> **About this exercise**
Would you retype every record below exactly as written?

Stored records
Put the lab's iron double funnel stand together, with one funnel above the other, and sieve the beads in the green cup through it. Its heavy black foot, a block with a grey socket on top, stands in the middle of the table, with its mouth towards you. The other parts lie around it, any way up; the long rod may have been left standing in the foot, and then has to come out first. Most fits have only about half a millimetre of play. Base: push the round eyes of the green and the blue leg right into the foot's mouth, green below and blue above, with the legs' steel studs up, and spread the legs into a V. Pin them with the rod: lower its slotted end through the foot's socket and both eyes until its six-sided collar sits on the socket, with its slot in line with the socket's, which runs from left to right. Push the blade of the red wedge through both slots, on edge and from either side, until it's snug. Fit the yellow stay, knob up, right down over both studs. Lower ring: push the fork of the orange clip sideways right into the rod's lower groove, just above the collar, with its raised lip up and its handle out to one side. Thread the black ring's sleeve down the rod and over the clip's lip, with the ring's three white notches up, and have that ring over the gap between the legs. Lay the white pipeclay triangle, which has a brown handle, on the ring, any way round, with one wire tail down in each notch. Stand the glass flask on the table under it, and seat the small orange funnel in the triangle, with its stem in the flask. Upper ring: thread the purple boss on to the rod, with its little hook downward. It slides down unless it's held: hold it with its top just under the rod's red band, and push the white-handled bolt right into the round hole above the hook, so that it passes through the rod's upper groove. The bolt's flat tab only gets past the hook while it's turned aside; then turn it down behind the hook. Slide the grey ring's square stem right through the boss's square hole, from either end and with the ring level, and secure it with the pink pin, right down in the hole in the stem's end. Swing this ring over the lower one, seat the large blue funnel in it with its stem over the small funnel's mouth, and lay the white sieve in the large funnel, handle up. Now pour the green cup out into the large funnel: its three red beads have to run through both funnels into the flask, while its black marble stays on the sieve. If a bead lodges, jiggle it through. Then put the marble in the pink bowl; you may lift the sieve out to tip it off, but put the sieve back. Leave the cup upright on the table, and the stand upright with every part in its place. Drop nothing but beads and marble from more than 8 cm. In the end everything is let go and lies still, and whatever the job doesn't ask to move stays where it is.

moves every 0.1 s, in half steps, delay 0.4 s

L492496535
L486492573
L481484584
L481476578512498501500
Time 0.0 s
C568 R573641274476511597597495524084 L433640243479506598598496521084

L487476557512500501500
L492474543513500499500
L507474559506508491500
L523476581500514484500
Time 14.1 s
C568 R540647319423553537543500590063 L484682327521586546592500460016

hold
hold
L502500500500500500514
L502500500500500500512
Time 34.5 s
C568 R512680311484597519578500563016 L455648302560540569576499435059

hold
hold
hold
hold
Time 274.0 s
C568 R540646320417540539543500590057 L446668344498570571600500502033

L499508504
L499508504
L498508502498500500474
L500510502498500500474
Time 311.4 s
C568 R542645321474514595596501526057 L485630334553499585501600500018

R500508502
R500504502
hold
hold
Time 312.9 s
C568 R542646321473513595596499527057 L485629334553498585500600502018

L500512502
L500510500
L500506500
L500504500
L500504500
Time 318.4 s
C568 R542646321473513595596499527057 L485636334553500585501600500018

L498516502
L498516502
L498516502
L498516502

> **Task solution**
Put the lab's iron double funnel stand together, with one funnel above the other, and sieve the beads in the green cup through it. Its heavy black foot, a block with a grey socket on top, stands in the middle of the table, with its mouth towards you. The other parts lie around it, any way up; the long rod may have been left standing in the foot, and then has to come out first. Most fits have only about half a millimetre of play. Base: push the round eyes of the green and the blue leg right into the foot's mouth, green below and blue above, with the legs' steel studs up, and spread the legs into a V. Pin them with the rod: lower its slotted end through the foot's socket and both eyes until its six-sided collar sits on the socket, with its slot in line with the socket's, which runs from left to right. Push the blade of the red wedge through both slots, on edge and from either side, until it's snug. Fit the yellow stay, knob up, right down over both studs. Lower ring: push the fork of the orange clip sideways right into the rod's lower groove, just above the collar, with its raised lip up and its handle out to one side. Thread the black ring's sleeve down the rod and over the clip's lip, with the ring's three white notches up, and have that ring over the gap between the legs. Lay the white pipeclay triangle, which has a brown handle, on the ring, any way round, with one wire tail down in each notch. Stand the glass flask on the table under it, and seat the small orange funnel in the triangle, with its stem in the flask. Upper ring: thread the purple boss on to the rod, with its little hook downward. It slides down unless it's held: hold it with its top just under the rod's red band, and push the white-handled bolt right into the round hole above the hook, so that it passes through the rod's upper groove. The bolt's flat tab only gets past the hook while it's turned aside; then turn it down behind the hook. Slide the grey ring's square stem right through the boss's square hole, from either end and with the ring level, and secure it with the pink pin, right down in the hole in the stem's end. Swing this ring over the lower one, seat the large blue funnel in it with its stem over the small funnel's mouth, and lay the white sieve in the large funnel, handle up. Now pour the green cup out into the large funnel: its three red beads have to run through both funnels into the flask, while its black marble stays on the sieve. If a bead lodges, jiggle it through. Then put the marble in the pink bowl; you may lift the sieve out to tip it off, but put the sieve back. Leave the cup upright on the table, and the stand upright with every part in its place. Drop nothing but beads and marble from more than 8 cm. In the end everything is let go and lies still, and whatever the job doesn't ask to move stays where it is.

moves every 0.1 s, in half steps, delay 0.4 s

L492496535
L486492573
L481484584
L481476578512498501500
Time 0.0 s
C568 R573641274476511597597495524084 L433640243479506598598496521084

L487476557512500501500
L492474543513500499500
L507474559506508491500
L523476581500514484500
Time 14.1 s
C568 R540647319423553537543500590063 L484682327521586546592500460016

hold
hold
L502500500500500500514
L502500500500500500512
Time 34.5 s
C568 R512680311484597519578500563016 L455648302560540569576499435059

hold
hold
hold
hold
Time 274.0 s
C568 R540646320417540539543500590057 L446668344498570571600500502033

L499508504
L499508504
L498508502498500500474
L500510502498500500474
Time 311.4 s
C568 R542645321474514595596501526057 L485630334553499585501600500018

R500508502
R500504502
hold
hold
Time 312.9 s
C568 R542646321473513595596499527057 L485629334553498585500600502018

L500512502
L500510500
L500506500
L500504500
L500504500
Time 318.4 s
C568 R542646321473513595596499527057 L485636334553500585501600500018

L498516502
L498516502
L498516502
L498516502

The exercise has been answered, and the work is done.